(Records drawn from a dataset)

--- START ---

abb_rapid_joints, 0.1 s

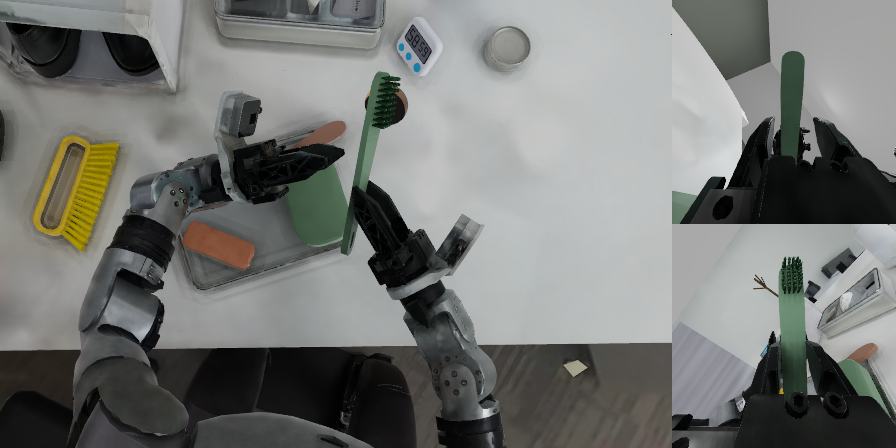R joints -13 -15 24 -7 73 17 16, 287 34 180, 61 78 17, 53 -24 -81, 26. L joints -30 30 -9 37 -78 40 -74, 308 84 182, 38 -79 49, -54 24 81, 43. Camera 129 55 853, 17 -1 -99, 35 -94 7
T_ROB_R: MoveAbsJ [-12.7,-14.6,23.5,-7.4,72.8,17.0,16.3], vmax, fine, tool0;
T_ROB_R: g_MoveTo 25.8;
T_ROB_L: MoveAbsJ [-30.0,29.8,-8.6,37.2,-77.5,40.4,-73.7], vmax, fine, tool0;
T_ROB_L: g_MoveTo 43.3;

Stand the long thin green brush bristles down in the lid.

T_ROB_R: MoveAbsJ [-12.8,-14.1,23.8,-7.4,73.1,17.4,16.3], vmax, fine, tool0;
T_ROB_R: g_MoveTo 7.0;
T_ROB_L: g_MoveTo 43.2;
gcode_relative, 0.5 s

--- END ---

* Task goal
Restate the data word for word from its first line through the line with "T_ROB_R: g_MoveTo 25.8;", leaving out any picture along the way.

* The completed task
abb_rapid_joints, 0.1 s

R joints -13 -15 24 -7 73 17 16, 287 34 180, 61 78 17, 53 -24 -81, 26. L joints -30 30 -9 37 -78 40 -74, 308 84 182, 38 -79 49, -54 24 81, 43. Camera 129 55 853, 17 -1 -99, 35 -94 7
T_ROB_R: MoveAbsJ [-12.7,-14.6,23.5,-7.4,72.8,17.0,16.3], vmax, fine, tool0;
T_ROB_R: g_MoveTo 25.8;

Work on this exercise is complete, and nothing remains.